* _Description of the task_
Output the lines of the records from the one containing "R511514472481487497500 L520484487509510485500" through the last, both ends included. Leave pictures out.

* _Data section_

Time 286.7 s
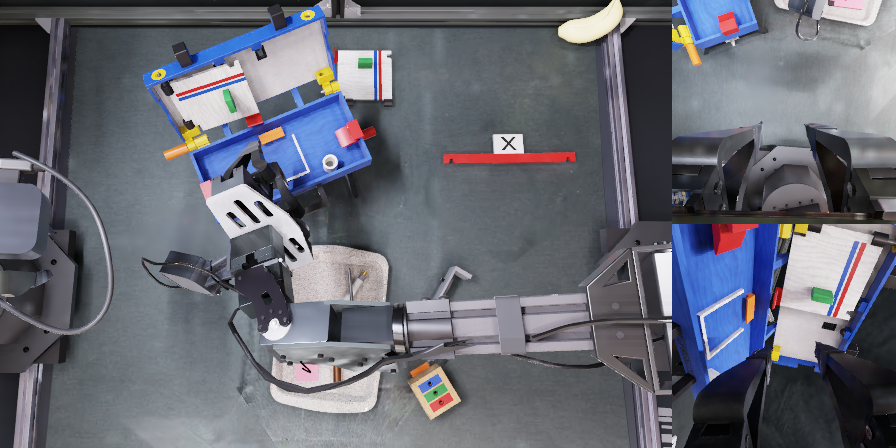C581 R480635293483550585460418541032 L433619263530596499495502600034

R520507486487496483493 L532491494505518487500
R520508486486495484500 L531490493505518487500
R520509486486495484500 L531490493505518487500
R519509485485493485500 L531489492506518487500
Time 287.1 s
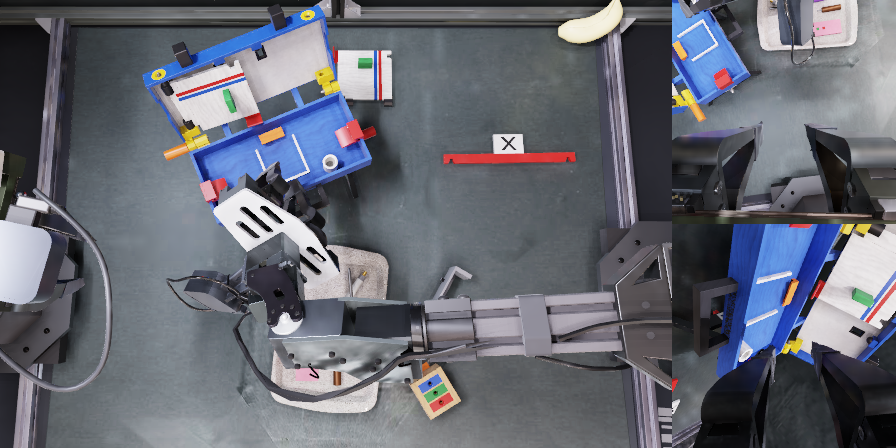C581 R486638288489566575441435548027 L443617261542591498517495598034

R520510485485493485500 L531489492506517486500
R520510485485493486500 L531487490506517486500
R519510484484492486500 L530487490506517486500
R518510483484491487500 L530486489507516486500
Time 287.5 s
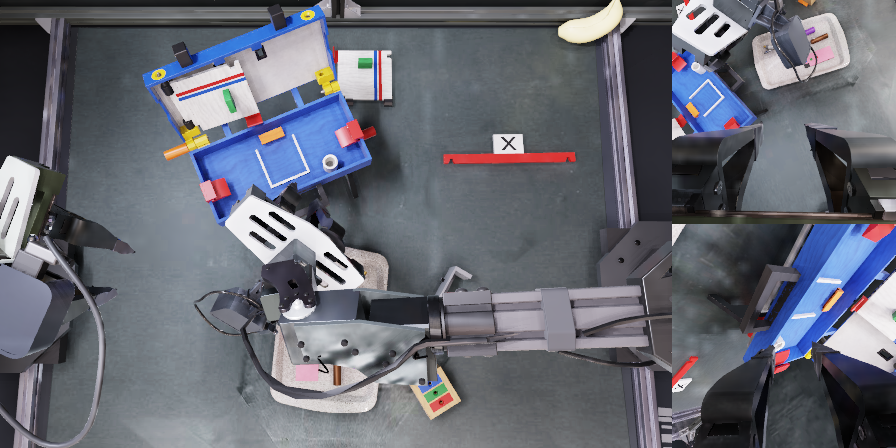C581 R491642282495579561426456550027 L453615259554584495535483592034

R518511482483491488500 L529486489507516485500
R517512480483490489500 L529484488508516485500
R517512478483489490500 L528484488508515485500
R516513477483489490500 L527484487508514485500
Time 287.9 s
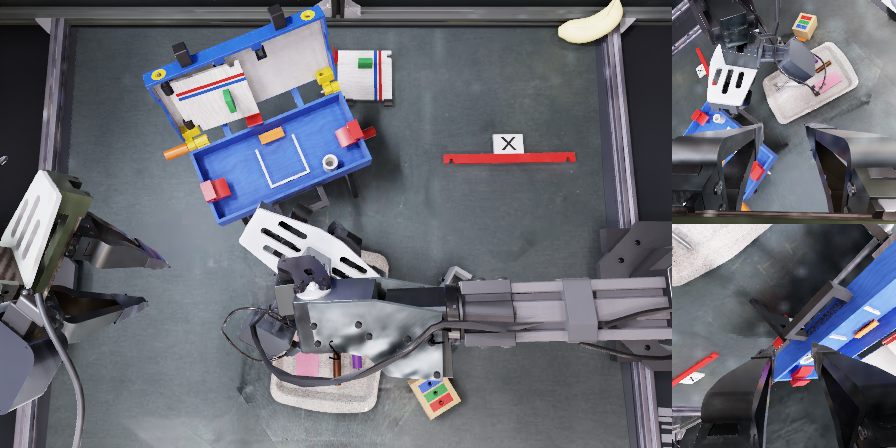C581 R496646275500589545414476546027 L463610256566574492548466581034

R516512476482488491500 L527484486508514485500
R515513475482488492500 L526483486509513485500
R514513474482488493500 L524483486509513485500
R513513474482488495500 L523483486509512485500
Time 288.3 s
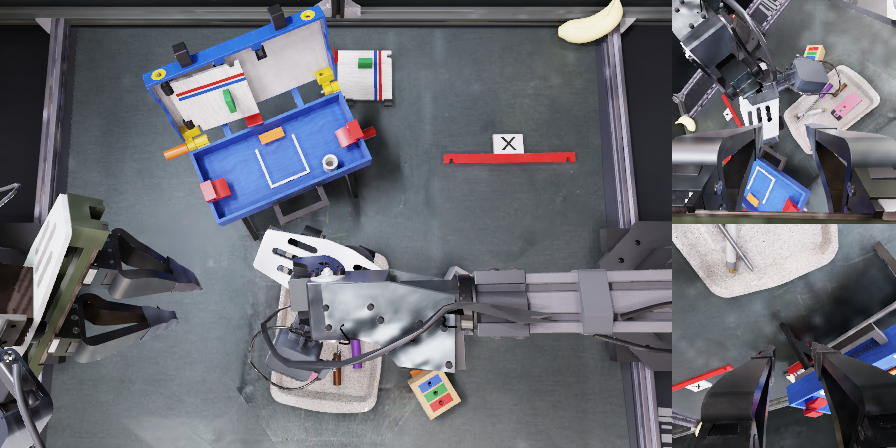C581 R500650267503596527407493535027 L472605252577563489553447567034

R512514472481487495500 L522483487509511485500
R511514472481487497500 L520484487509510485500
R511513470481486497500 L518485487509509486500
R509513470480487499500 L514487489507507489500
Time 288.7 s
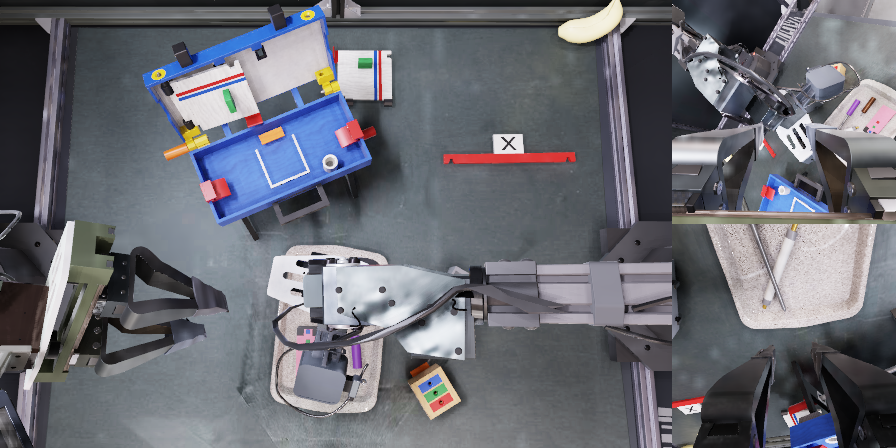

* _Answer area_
R511514472481487497500 L520484487509510485500
R511513470481486497500 L518485487509509486500
R509513470480487499500 L514487489507507489500
Time 288.7 s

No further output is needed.